Thursday, September 10, 2015

Developments in PrEP

Hello everyone,

I recently saw an article in the Washington Post discussing the results of a study done with a relatively new pre-exposure prophylaxis drug (PrEP) to prevent the spread of HIV. In this study, not a single person out of the 600 high-risk participants were found to have contracted the virus. This is potentially groundbreaking and in my opinion, should be receiving much more coverage than it's currently getting.

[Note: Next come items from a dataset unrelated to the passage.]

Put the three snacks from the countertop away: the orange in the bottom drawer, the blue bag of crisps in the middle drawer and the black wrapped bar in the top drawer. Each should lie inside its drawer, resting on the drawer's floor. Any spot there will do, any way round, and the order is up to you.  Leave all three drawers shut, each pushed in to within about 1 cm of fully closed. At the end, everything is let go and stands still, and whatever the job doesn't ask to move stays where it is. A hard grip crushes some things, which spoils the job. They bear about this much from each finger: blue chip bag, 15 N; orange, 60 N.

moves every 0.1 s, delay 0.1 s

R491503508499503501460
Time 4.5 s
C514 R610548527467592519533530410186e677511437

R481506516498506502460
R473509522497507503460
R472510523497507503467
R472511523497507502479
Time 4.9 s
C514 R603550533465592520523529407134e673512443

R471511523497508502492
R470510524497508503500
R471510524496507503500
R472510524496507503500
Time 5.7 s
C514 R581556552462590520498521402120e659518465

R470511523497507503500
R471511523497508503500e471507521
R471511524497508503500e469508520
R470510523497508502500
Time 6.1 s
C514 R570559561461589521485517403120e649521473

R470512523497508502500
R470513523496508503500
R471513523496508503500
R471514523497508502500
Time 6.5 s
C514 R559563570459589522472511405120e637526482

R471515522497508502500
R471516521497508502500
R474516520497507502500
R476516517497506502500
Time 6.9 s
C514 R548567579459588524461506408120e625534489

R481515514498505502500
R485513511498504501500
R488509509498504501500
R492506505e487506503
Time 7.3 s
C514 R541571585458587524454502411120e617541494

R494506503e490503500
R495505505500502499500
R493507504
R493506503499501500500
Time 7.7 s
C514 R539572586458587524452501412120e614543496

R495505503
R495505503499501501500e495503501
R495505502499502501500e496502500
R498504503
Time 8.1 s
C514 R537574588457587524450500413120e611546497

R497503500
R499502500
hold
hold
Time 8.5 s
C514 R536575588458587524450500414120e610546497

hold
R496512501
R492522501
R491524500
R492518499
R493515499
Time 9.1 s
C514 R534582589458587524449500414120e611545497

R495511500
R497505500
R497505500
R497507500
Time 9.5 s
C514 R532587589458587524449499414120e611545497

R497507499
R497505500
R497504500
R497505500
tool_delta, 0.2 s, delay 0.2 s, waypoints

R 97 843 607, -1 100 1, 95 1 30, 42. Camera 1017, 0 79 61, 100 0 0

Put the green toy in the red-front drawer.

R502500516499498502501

In my class about the AIDS epidemic, we have been discussing the possible ramifications of such a development. Some professionals remain concerned that this drug might implicitly sanction high-risk sexual behavior among adherents, such as unprotected male-male anal intercourse. Should this drug at some point become widespread, the onus will be on medical professionals to stress that this is a supplement rather than some sort of panacea, and that safe, healthy sexual practices are still as important as ever. However, it is also my concern that we might further a deeply entrenched system of socioeconomic disparity. Biomedical advancements are well and good, but they often only are able to benefit those who have the economic wherewithal to buy into them. Does this drug, which obviously is going to have somewhat prohibitive costs (even after insurance) have the potential to separate us further into a class of have and have-nots? In public health, professionals and social scientists often talk about the social determinants of health and disease. Although this is such a crucial advancement, I think it's worthy to note the possibility of a sort of social stratification of disease in the future. Will we actually see an increased gap in prevalence of the virus and AIDS among lower and upper classes simply as a result of the former not being able to afford it, while their middle- and upper-class counterparts see declines in rates of the very same infection? Unintended social consequences are something we must be cognizant of when we think of when crafting goods originally intended to better lives in another arena.